Yo'City: Personalized and Boundless 3D Realistic City Scene Generation via Self-Critic Expansion
Keyang Lu, Sifan Zhou, Hongbin Xu, Gang Xu, Zhifei Yang, Yikai Wang, Zhen Xiao, Jieyi Long, Ming Li
2025-11-26
Summary
This paper introduces a new system called Yo'City for creating realistic and very large 3D cities. It aims to go beyond what current methods can do by allowing users to customize the city and make it expand endlessly.
What's the problem?
Existing methods for generating 3D cities usually rely on a single computer program learning from examples. This limits how unique the cities can be and how large they can grow. It's hard to create cities that are both personalized to what a user wants and big enough to feel truly expansive.
What's the solution?
Yo'City works in stages, almost like an architect planning a city. First, it creates a high-level plan dividing the city into districts and grids.
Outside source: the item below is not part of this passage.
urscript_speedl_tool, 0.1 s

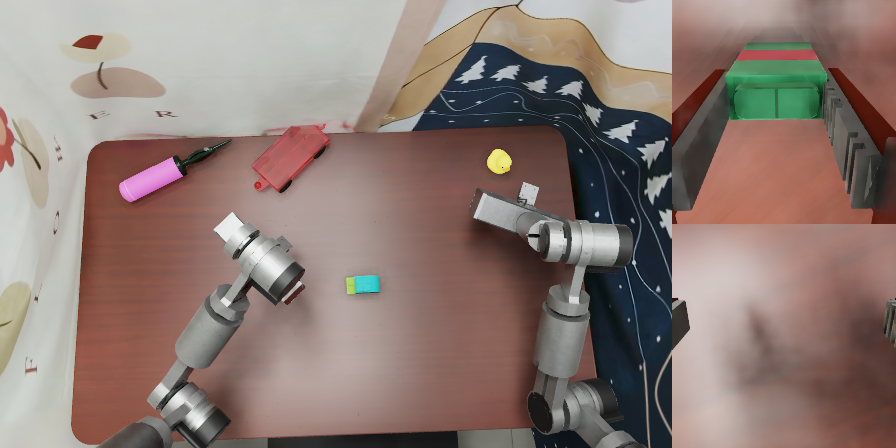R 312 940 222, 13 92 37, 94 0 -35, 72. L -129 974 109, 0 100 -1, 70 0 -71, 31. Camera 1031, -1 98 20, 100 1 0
Then, it uses powerful AI models to generate detailed 3D scenes for each grid, constantly improving them through a process of creating, refining, and evaluating. Finally, it allows users to interactively expand the city in a way that makes sense, ensuring new areas connect logically to what’s already there.
Why it matters?
This research is important because realistic 3D cities are needed for things like virtual reality experiences and creating digital copies of real cities (digital twins). Yo'City’s ability to generate large, customizable cities could significantly improve these applications, making them more immersive and useful. The system also demonstrates a new way to use existing AI models to tackle complex generation tasks.
Abstract
Realistic 3D city generation is fundamental to a wide range of applications, including virtual reality and digital twins. However, most existing methods rely on training a single diffusion model, which limits their ability to generate personalized and boundless city-scale scenes. In this paper, we present Yo'City, a novel agentic framework that enables user-customized and infinitely expandable 3D city generation by leveraging the reasoning and compositional capabilities of off-the-shelf large models. Specifically, Yo'City first conceptualize the city through a top-down planning strategy that defines a hierarchical "City-District-Grid" structure. The Global Planner determines the overall layout and potential functional districts, while the Local Designer further refines each district with detailed grid-level descriptions. Subsequently, the grid-level 3D generation is achieved through a "produce-refine-evaluate" isometric image synthesis loop, followed by image-to-3D generation. To simulate continuous city evolution, Yo'City further introduces a user-interactive, relationship-guided expansion mechanism, which performs scene graph-based distance- and semantics-aware layout optimization, ensuring spatially coherent city growth. To comprehensively evaluate our method, we construct a diverse benchmark dataset and design six multi-dimensional metrics that assess generation quality from the perspectives of semantics, geometry, texture, and layout. Extensive experiments demonstrate that Yo'City consistently outperforms existing state-of-the-art methods across all evaluation aspects.